終わりと始まり.
一つ、ページをめくる。あざやかによみがえる記憶に人知れず笑みをこぼした。
「何してるんだ」
「…ん、懐かしいモン見つけた」
背後から声を掛けられ、ワースは膝に乗せた本―アルバムを差し向けながら斜め上を見上げる。そこに立つ空色の髪と瞳を持った男。ぐっと寄った眉間が、ワースの手の中にあるアルバムを発見してぱちりと瞬く。
「こんなのあったのか」
「あったんだよ」
隣に座った男―ランスはワースの手許を覗き込み、一枚の写真をなぞる。
それはランスが神覚者として魔法局に入った日であり、二人の門出。巨大なシュークリームを持って現れたマッシュに困惑して、けれど写真の中のランスとワースは楽しそうに笑っている。
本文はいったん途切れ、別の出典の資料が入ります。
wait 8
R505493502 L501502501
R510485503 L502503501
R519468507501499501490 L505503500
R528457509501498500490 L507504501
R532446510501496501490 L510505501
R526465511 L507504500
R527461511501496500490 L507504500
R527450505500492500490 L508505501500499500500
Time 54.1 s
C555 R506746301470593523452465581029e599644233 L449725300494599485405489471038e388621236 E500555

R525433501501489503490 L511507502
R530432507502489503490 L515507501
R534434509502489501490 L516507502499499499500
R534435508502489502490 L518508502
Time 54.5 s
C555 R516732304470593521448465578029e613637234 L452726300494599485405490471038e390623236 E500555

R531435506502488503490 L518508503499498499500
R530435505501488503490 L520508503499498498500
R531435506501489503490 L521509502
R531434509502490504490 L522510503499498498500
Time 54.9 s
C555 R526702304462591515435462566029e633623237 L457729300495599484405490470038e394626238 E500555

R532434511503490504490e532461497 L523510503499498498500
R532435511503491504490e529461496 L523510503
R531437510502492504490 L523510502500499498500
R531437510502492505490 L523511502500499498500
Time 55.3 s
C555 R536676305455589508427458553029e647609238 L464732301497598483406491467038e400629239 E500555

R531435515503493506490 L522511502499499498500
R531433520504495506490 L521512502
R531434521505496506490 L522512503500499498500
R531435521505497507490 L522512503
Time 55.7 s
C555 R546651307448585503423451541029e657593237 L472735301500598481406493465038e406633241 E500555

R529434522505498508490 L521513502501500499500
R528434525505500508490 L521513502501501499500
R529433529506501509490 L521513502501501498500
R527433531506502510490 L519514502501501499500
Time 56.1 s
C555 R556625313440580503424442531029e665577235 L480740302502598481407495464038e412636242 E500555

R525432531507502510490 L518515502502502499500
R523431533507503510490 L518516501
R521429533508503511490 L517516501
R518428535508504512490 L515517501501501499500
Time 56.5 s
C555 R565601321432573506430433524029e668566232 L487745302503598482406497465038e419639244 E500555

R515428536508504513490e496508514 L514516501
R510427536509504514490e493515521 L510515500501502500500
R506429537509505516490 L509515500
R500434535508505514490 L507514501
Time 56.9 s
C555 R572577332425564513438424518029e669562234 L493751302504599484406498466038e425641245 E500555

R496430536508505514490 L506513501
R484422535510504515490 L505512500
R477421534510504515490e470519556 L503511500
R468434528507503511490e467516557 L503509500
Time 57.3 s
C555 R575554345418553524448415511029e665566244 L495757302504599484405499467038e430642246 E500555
こつん、とランスの肩にもたれかかり、ワースは息を吐く。
「これ、どーすっか」
「……オレが貰っておく」
「………マジ?」
「大マジだ。全部寄越せ」
「はいはい」
差し出される、二十歳をとうに超えて男らしく育ったてのひらに閉じたアルバムを乗せる。きちんと握ったのを確認して、ワースは身を起こした。
「そんなモン持っててどーすんだよ」
「オレの勝手だろう」
「そー、だけどさ」
もごりと口を動かして、ワースは俯く。二人の思い出が詰まったアルバムを、どうして今更ランスは求めるのだろう。嵩張るだけだろうに。
「それより部屋の片付けは済んだのか?」
「あー、ん…だいたいは片付いた。書籍類は全部持ってくから後で頼むわ」
「じゃあこっちを手伝え。食器は処理するのもあるんだろ」
「わぁったよ」
言いながらランスが立ち上がった。ワースはランスの数倍の速度でゆっくり立ち上がり、こちらを見下ろしているランスを見上げる。初めて顔を合わせた時より、ずっと精悍に育った顔つきとぐんぐん伸びた身長。ワースだって低身長ではないつもりだが、やはり性差というものがあるようで丸みを帯びたワースの肉体とは反対に、ランスは男らしく育った。
「…なんだ」
「なぁにも」
じっと見上げるワースの視線に気付いたのか、ランスの顔が顰められる。それをケラリと笑って見たワースはランスを追い抜いて部屋の外へ出て行った。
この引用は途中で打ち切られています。